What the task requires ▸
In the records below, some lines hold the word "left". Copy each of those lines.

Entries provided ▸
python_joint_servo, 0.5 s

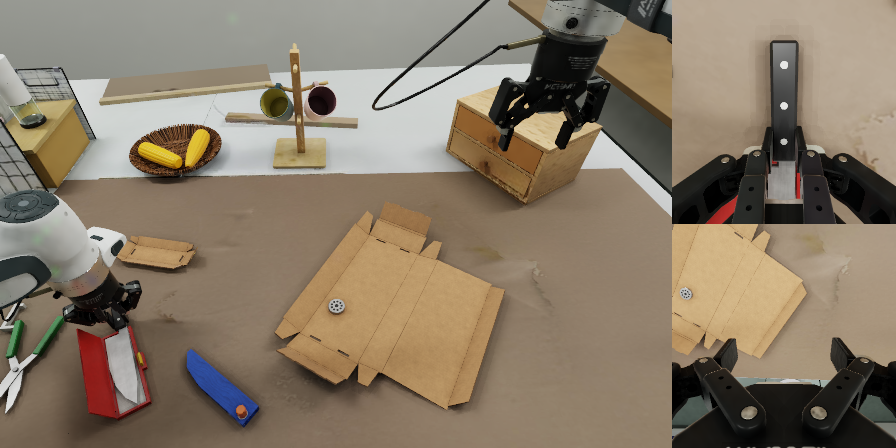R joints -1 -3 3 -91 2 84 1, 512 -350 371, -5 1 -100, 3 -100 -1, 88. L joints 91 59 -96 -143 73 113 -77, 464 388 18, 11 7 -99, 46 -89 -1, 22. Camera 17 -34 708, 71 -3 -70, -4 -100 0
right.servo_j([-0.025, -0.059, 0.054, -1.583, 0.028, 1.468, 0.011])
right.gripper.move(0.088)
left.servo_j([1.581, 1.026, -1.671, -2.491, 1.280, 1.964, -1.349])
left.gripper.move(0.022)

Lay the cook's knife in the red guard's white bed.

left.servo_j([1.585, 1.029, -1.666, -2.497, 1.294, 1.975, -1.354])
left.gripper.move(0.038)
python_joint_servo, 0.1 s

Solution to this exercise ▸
left.servo_j([1.581, 1.026, -1.671, -2.491, 1.280, 1.964, -1.349])
left.gripper.move(0.022)
left.servo_j([1.585, 1.029, -1.666, -2.497, 1.294, 1.975, -1.354])
left.gripper.move(0.038)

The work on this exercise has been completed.